GreedyProblem 19 of 35

Maximize sum of consecutive differences in a circular array

Brute Force
Time: O(n!)
Space: O(n)
Optimal
Time: O(n log n)
Space: O(1)

Problem Statement

Given an array of n elements, arrange the elements in a circular array such that the sum of absolute differences of consecutive elements is maximized.

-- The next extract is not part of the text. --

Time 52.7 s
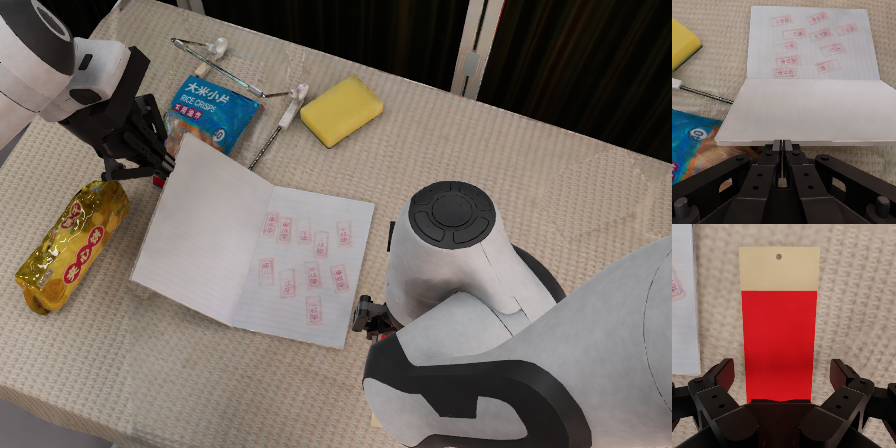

In a circular array, the first element is also adjacent to the last element.

Constraints:

  • 1 ≤ n ≤ 10^5
  • -10^9 ≤ arr[i] ≤ 10^9

Example:

  • Input: arr = [4, 2, 1, 8]
  • Output: 18
  • Explanation: Arrange as [1, 8, 2, 4]: |1-8| + |8-2| + |2-4| + |4-1| = 7 + 6 + 2 + 3 = 18

Example 2:

  • Input: arr = [1, 2, 3, 4]
  • Output: 8
  • Explanation: Arrange as [1, 3, 2, 4]: |1-3| + |3-2| + |2-4| + |4-1| = 2 + 1 + 2 + 3 = 8. Or [2, 4, 1, 3]: |2-4| + |4-1| + |1-3| + |3-2| = 2 + 3 + 2 + 1 = 8

Approach 1: Brute Force (All Permutations)

Intuition

Generate all possible permutations of the array and calculate the sum of absolute differences for each circular arrangement. Return the maximum sum.

Algorithm

  1. Generate all permutations of the array
  2. For each permutation, calculate sum of |arr[i] - arr[i+1]| for all i
  3. Don't forget to add |arr[n-1] - arr[0]| for circular property
  4. Track and return maximum sum
java
import java.util.*;

public class Solution {
    private int maxSum = 0;
    
    private void permute(int[] arr, int start) {
        if (start == arr.length) {
            int sum = 0;
            int n = arr.length;
            for (int i = 0; i < n; i++) {
                sum += Math.abs(arr[i] - arr[(i + 1) % n]);
            }
            maxSum = Math.max(maxSum, sum);
            return;
        }
        
        for (int i = start; i < arr.length; i++) {
            swap(arr, start, i);
            permute(arr, start + 1);
            swap(arr, start, i);
        }
    }
    
    private void swap(int[] arr, int i, int j) {
        int temp = arr[i];
        arr[i] = arr[j];
        arr[j] = temp;
    }
    
    public int maxCircularSum(int[] arr) {
        maxSum = 0;
        permute(arr, 0);
        return maxSum;
    }
}

Complexity Analysis

  • Time Complexity: O(n!) - Generating all permutations
  • Space Complexity: O(n) - Recursion stack depth

Approach 2: Greedy with Sorting (Optimal)

Intuition

To maximize the sum of absolute differences, we want to place elements such that each element is adjacent to elements far from it in value. The optimal strategy is:

  1. Sort the array
  2. Place smaller half elements at even positions and larger half at odd positions (or vice versa)
  3. This ensures each element is adjacent to elements from the opposite half

Key Insight: After sorting, if we arrange elements as: smallest, largest, 2nd smallest, 2nd largest, ... each element contributes to two differences. The optimal arrangement makes each element appear twice - once as a "small" and once as a "large" neighbor.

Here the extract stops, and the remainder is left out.